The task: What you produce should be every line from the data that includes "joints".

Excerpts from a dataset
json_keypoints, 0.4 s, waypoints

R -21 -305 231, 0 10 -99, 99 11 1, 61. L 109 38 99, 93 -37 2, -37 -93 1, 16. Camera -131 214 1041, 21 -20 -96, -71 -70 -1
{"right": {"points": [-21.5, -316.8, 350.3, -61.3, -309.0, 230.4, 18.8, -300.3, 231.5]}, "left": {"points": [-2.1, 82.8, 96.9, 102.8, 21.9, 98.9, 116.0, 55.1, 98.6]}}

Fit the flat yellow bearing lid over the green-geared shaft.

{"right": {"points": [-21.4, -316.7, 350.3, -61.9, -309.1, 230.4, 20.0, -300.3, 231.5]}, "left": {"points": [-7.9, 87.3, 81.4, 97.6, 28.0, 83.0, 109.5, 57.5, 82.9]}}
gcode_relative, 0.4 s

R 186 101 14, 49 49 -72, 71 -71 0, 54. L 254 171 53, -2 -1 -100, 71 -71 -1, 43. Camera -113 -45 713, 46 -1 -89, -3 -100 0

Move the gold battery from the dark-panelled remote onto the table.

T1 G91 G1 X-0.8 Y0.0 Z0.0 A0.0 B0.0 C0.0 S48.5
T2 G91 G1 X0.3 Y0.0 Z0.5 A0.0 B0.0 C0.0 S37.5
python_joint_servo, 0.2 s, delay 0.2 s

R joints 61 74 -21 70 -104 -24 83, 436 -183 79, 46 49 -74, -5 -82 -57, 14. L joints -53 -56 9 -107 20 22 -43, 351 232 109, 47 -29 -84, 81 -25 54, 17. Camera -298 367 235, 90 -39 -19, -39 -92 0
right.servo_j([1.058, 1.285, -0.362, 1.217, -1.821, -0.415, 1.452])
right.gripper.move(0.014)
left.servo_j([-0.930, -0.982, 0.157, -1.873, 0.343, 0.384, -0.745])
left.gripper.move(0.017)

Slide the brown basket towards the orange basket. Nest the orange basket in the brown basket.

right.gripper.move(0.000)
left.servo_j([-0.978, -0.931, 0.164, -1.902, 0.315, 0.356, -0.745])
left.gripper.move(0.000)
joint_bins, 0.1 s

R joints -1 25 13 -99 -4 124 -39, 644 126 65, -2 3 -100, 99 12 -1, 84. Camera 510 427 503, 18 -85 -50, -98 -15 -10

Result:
R joints 61 74 -21 70 -104 -24 83, 436 -183 79, 46 49 -74, -5 -82 -57, 14. L joints -53 -56 9 -107 20 22 -43, 351 232 109, 47 -29 -84, 81 -25 54, 17. Camera -298 367 235, 90 -39 -19, -39 -92 0
R joints -1 25 13 -99 -4 124 -39, 644 126 65, -2 3 -100, 99 12 -1, 84. Camera 510 427 503, 18 -85 -50, -98 -15 -10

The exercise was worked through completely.